OneFS Caching Hierarchy

L1 cache – prefetches data from remote nodes. Data is prefetched per file, and this is optimized in order to reduce the latency associated with the nodes’ back-end network. The L1 cache refers to memory on the same node as the initiator. It is only accessible to the local node, and typically the cache is not the master copy of the data.

L1 is also known as remote cache because it contains data retrieved from other nodes in the cluster. It is coherent across the cluster but is used only by the node on which it resides and is not accessible by other nodes. Data in L1 cache on storage nodes is aggressively discarded after it is used. L1 cache uses file-based addressing, in which data is accessed via an offset into a file object.

OneFS also uses a dedicated inode cache in which recently requested inodes are kept. The inode cache frequently has a large impact on performance, because clients often cache data, and many network I/O activities are primarily requests for file attributes and metadata, which can be quickly returned from the cached inode.

L2 cache (backend cache) refers to local memory on the node on which a particular block of data is stored. L2 cache is globally accessible from any node in the cluster and is used to reduce the latency of a read operation by not requiring a seek directly from the disk drives.

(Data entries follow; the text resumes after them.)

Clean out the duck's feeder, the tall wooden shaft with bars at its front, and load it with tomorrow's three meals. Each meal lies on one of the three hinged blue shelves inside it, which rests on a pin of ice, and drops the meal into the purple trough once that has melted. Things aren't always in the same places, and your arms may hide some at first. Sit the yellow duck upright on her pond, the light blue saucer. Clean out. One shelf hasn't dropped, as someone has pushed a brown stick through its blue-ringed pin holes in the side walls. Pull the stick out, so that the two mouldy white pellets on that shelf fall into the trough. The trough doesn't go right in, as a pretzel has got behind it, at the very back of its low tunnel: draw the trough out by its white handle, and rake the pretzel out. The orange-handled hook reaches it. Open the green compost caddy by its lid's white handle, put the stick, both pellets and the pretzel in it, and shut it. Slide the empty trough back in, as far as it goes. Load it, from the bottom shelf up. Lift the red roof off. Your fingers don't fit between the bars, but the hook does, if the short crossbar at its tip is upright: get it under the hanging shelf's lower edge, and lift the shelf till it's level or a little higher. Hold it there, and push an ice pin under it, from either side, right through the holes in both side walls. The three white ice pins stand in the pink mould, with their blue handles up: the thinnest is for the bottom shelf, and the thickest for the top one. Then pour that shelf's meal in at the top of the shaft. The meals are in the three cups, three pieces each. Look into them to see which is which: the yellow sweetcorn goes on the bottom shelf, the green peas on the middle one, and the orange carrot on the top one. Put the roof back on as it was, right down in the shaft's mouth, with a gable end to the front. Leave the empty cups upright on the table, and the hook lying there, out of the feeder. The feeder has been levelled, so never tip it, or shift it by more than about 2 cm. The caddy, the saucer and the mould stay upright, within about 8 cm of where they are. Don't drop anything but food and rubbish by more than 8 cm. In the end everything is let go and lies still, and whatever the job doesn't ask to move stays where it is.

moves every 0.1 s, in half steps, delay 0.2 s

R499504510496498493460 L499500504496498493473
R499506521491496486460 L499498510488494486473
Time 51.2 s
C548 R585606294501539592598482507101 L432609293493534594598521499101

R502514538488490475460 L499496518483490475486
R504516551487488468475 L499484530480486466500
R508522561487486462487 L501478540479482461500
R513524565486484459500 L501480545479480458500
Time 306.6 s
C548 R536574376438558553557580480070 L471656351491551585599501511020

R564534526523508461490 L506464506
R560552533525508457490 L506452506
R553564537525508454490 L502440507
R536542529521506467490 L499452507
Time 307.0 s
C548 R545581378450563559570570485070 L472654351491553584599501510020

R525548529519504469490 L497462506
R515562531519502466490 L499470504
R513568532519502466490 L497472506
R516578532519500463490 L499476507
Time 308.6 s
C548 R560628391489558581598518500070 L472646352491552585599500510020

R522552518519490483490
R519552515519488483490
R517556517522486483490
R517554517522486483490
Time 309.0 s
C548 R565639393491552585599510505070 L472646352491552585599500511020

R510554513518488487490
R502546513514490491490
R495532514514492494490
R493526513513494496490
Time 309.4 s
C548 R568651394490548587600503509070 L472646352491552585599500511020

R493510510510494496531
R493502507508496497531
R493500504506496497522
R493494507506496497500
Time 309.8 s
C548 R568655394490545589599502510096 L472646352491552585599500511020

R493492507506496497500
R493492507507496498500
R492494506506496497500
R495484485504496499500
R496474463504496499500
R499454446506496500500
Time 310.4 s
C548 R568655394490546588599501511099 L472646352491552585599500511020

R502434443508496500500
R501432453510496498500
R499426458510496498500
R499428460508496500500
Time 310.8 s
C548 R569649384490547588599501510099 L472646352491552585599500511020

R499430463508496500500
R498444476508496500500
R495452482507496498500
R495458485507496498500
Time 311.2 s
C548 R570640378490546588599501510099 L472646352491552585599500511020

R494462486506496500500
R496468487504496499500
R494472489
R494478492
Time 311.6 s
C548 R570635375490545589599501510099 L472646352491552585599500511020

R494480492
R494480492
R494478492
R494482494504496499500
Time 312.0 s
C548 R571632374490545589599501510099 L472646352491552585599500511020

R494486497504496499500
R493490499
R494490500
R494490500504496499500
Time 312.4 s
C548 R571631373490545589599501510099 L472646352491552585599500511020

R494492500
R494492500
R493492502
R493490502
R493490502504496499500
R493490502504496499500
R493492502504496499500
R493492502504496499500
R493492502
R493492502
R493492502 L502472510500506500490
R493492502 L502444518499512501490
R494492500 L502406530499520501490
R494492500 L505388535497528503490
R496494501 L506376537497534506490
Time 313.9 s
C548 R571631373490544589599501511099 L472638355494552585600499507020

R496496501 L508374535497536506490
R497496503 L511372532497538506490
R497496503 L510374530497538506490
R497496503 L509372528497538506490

L2 cache is also known as local cache because it contains data retrieved from disk drives located on that node and then made available for requests from remote nodes. Data in L2 cache is evicted according to a Least Recently Used (LRU) algorithm.

L3 cache, or Smart Flash, is configurable on nodes that contain solid state drives. Smart Flash (L3) is an eviction cache that is populated by L2 cache blocks as they are aged out from memory.

During I/O request, clients talk to L1 cache and write coalescer; L1 cache talks to L2 cache on all cluster nodes. L2 cache buffers to and from disks. L3 cache is optionally enabled per node pool, as an extension from L2. L3 and L2 communicate in backend network.

NameMediumDescription
L1 Cache (aka front-end cache or remote cache)RAM (volatile)holds clean, cluster coherent copies of file system data and metadata blocks requested by clients via front-end network
L2 Cache (aka back-end cache or local cache)RAM (volatile)contains clean copies of file system data and metadata on a local node
SmartCache (Write Coalescer)Battery-backed NVRAM (Persistent)a persistent journal cache that buffers any pending writes to front-end files that have not been committed to disk
SmartFlash or L3 CacheSSD (persistent)contains file data and metadata blocks evicted from L2 cache, effectively increasing L2 cache capacity

File Read in Isilon

The high-level steps for fulfilling a read request with cache interaction involves:

Step 1 – on local node, determine whether part of the requested data is in the local L1 cache:

  • if so, return to client
  • if not, request data from remote nodes

Step 2 – on remote nodes, determine whether requested data is in the local L2 or L3 cache:

  • if so, return to the requesting node
  • if not, read from disk and return to requesting node

During a read operation, the “captain” node gathers all of the data from the various nodes in the cluster and presents it in a cohesive way to the requestor.

The cluster provides a high ratio of cache to disk (multiple GB per node) that is dynamically allocated for read and write operations as needed. This RAM-based cache is unified and coherent across all nodes in the cluster, allowing a client read request on one node to benefit from I/O already transacted on another node. As the cluster grows larger, the cache benefit increases. For this reason, the amount of I/O to disk on a cluster is generally substantially lower than it is on traditional platforms.

For files marked with an access pattern of concurrent or streaming, OneFS can take advantage of pre-fetching of data based on heuristics used by the SmartRead component

Conclusion

This post provided a high level introduction to EMC storage product line and expanded into some technical details in the read write operation in OneFS/Isilon. Some of the features can be seen in OneFS simulator which is a free tool from EMC.